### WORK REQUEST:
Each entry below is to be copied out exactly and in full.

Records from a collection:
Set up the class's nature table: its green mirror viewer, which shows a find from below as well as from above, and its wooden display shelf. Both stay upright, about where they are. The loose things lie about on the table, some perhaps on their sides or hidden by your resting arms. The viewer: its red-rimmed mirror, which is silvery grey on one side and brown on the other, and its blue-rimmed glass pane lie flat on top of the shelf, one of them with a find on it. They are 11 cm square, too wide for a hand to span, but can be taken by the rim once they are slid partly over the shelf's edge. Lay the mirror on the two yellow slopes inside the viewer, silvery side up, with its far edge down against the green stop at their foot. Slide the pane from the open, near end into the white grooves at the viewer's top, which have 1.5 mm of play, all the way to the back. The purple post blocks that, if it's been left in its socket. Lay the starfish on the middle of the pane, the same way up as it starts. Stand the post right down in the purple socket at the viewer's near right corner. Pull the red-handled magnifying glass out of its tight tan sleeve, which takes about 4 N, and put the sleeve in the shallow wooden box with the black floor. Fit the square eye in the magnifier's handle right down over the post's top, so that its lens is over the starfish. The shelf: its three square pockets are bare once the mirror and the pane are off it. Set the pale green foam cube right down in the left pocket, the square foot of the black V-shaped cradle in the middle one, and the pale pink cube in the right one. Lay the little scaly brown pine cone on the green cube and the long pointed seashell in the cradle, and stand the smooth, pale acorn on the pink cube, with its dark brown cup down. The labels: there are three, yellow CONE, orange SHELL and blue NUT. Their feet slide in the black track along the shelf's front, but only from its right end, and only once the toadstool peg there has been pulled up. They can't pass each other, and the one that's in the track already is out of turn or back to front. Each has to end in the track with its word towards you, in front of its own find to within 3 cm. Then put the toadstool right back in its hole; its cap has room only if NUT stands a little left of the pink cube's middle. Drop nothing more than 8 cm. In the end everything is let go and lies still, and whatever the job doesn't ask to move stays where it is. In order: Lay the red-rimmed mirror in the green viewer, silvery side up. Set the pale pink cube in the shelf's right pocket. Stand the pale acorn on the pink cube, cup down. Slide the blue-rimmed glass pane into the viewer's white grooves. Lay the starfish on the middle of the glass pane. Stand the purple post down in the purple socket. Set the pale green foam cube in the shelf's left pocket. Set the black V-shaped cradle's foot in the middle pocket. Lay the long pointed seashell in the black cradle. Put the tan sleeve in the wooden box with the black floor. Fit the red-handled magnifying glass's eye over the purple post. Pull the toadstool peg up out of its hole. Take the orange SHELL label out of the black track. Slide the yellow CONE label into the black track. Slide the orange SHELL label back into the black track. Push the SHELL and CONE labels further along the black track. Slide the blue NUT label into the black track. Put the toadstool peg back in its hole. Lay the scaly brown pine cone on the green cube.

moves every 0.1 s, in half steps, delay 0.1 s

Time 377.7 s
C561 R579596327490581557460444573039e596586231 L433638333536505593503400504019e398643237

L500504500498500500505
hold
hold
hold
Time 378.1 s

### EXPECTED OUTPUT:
Set up the class's nature table: its green mirror viewer, which shows a find from below as well as from above, and its wooden display shelf. Both stay upright, about where they are. The loose things lie about on the table, some perhaps on their sides or hidden by your resting arms. The viewer: its red-rimmed mirror, which is silvery grey on one side and brown on the other, and its blue-rimmed glass pane lie flat on top of the shelf, one of them with a find on it. They are 11 cm square, too wide for a hand to span, but can be taken by the rim once they are slid partly over the shelf's edge. Lay the mirror on the two yellow slopes inside the viewer, silvery side up, with its far edge down against the green stop at their foot. Slide the pane from the open, near end into the white grooves at the viewer's top, which have 1.5 mm of play, all the way to the back. The purple post blocks that, if it's been left in its socket. Lay the starfish on the middle of the pane, the same way up as it starts. Stand the post right down in the purple socket at the viewer's near right corner. Pull the red-handled magnifying glass out of its tight tan sleeve, which takes about 4 N, and put the sleeve in the shallow wooden box with the black floor. Fit the square eye in the magnifier's handle right down over the post's top, so that its lens is over the starfish. The shelf: its three square pockets are bare once the mirror and the pane are off it. Set the pale green foam cube right down in the left pocket, the square foot of the black V-shaped cradle in the middle one, and the pale pink cube in the right one. Lay the little scaly brown pine cone on the green cube and the long pointed seashell in the cradle, and stand the smooth, pale acorn on the pink cube, with its dark brown cup down. The labels: there are three, yellow CONE, orange SHELL and blue NUT. Their feet slide in the black track along the shelf's front, but only from its right end, and only once the toadstool peg there has been pulled up. They can't pass each other, and the one that's in the track already is out of turn or back to front. Each has to end in the track with its word towards you, in front of its own find to within 3 cm. Then put the toadstool right back in its hole; its cap has room only if NUT stands a little left of the pink cube's middle. Drop nothing more than 8 cm. In the end everything is let go and lies still, and whatever the job doesn't ask to move stays where it is. In order: Lay the red-rimmed mirror in the green viewer, silvery side up. Set the pale pink cube in the shelf's right pocket. Stand the pale acorn on the pink cube, cup down. Slide the blue-rimmed glass pane into the viewer's white grooves. Lay the starfish on the middle of the glass pane. Stand the purple post down in the purple socket. Set the pale green foam cube in the shelf's left pocket. Set the black V-shaped cradle's foot in the middle pocket. Lay the long pointed seashell in the black cradle. Put the tan sleeve in the wooden box with the black floor. Fit the red-handled magnifying glass's eye over the purple post. Pull the toadstool peg up out of its hole. Take the orange SHELL label out of the black track. Slide the yellow CONE label into the black track. Slide the orange SHELL label back into the black track. Push the SHELL and CONE labels further along the black track. Slide the blue NUT label into the black track. Put the toadstool peg back in its hole. Lay the scaly brown pine cone on the green cube.

moves every 0.1 s, in half steps, delay 0.1 s

Time 377.7 s
C561 R579596327490581557460444573039e596586231 L433638333536505593503400504019e398643237

L500504500498500500505
hold
hold
hold
Time 378.1 s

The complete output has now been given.